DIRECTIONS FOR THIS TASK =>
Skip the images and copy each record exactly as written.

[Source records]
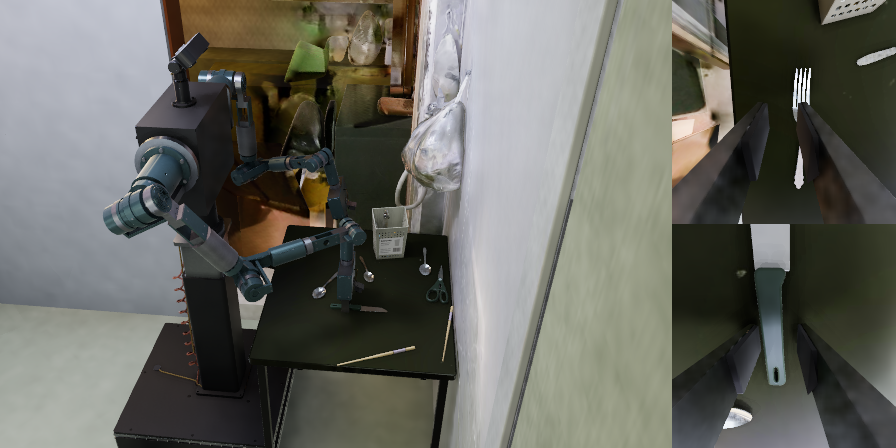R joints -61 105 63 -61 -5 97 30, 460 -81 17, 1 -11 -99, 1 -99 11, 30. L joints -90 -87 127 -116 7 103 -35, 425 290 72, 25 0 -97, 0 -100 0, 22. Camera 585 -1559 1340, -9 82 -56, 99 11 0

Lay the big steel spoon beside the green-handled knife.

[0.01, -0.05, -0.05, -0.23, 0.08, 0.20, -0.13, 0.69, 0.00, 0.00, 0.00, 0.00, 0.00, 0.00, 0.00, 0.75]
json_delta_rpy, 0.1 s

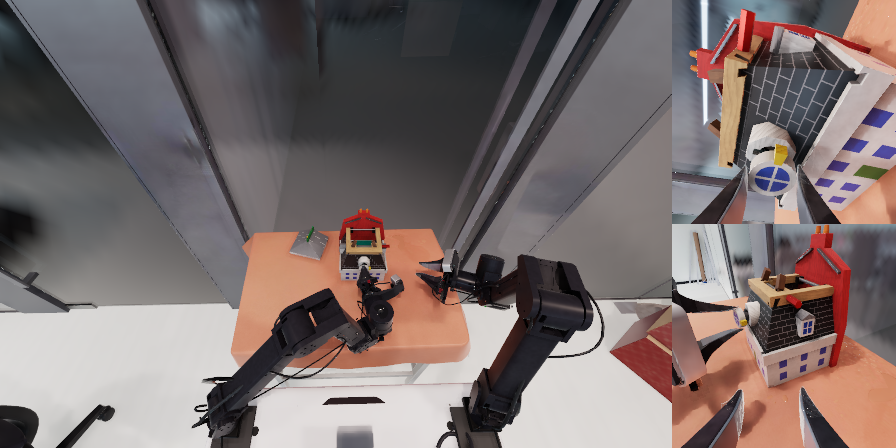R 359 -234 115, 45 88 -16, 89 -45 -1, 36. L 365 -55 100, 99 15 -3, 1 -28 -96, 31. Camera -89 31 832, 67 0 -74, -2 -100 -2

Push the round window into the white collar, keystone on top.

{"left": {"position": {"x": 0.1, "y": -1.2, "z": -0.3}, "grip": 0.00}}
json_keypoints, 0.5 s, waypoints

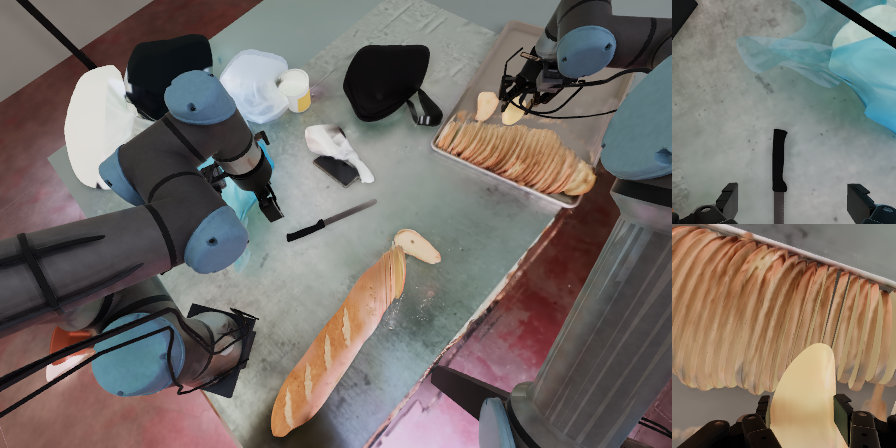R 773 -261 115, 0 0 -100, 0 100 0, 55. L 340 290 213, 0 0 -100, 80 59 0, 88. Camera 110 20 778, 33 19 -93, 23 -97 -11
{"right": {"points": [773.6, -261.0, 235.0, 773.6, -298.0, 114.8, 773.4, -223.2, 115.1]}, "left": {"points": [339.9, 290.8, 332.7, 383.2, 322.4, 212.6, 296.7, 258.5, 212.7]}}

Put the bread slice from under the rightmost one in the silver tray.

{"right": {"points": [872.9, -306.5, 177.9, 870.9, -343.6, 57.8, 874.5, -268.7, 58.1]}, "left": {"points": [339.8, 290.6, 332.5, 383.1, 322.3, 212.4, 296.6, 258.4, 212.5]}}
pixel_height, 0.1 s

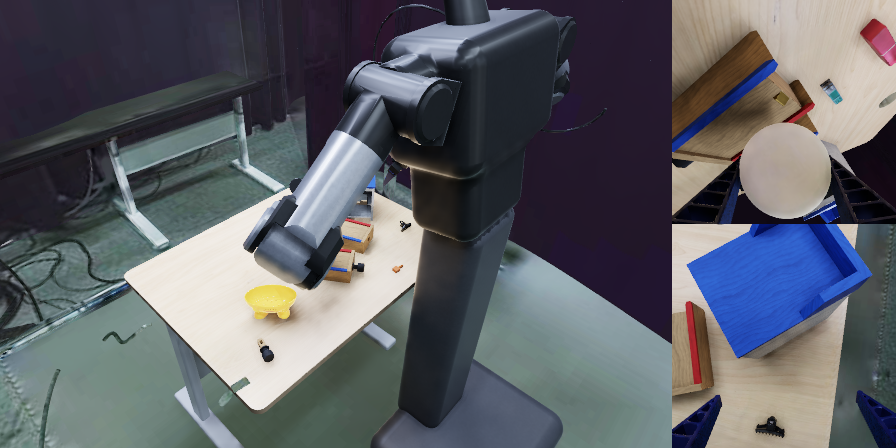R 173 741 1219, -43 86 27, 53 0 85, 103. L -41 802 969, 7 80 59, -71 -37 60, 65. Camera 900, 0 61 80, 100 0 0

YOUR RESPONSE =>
R joints -61 105 63 -61 -5 97 30, 460 -81 17, 1 -11 -99, 1 -99 11, 30. L joints -90 -87 127 -116 7 103 -35, 425 290 72, 25 0 -97, 0 -100 0, 22. Camera 585 -1559 1340, -9 82 -56, 99 11 0

Lay the big steel spoon beside the green-handled knife.

[0.01, -0.05, -0.05, -0.23, 0.08, 0.20, -0.13, 0.69, 0.00, 0.00, 0.00, 0.00, 0.00, 0.00, 0.00, 0.75]
json_delta_rpy, 0.1 s

R 359 -234 115, 45 88 -16, 89 -45 -1, 36. L 365 -55 100, 99 15 -3, 1 -28 -96, 31. Camera -89 31 832, 67 0 -74, -2 -100 -2

Push the round window into the white collar, keystone on top.

{"left": {"position": {"x": 0.1, "y": -1.2, "z": -0.3}, "grip": 0.00}}
json_keypoints, 0.5 s, waypoints

R 773 -261 115, 0 0 -100, 0 100 0, 55. L 340 290 213, 0 0 -100, 80 59 0, 88. Camera 110 20 778, 33 19 -93, 23 -97 -11
{"right": {"points": [773.6, -261.0, 235.0, 773.6, -298.0, 114.8, 773.4, -223.2, 115.1]}, "left": {"points": [339.9, 290.8, 332.7, 383.2, 322.4, 212.6, 296.7, 258.5, 212.7]}}

Put the bread slice from under the rightmost one in the silver tray.

{"right": {"points": [872.9, -306.5, 177.9, 870.9, -343.6, 57.8, 874.5, -268.7, 58.1]}, "left": {"points": [339.8, 290.6, 332.5, 383.1, 322.3, 212.4, 296.6, 258.4, 212.5]}}
pixel_height, 0.1 s

R 173 741 1219, -43 86 27, 53 0 85, 103. L -41 802 969, 7 80 59, -71 -37 60, 65. Camera 900, 0 61 80, 100 0 0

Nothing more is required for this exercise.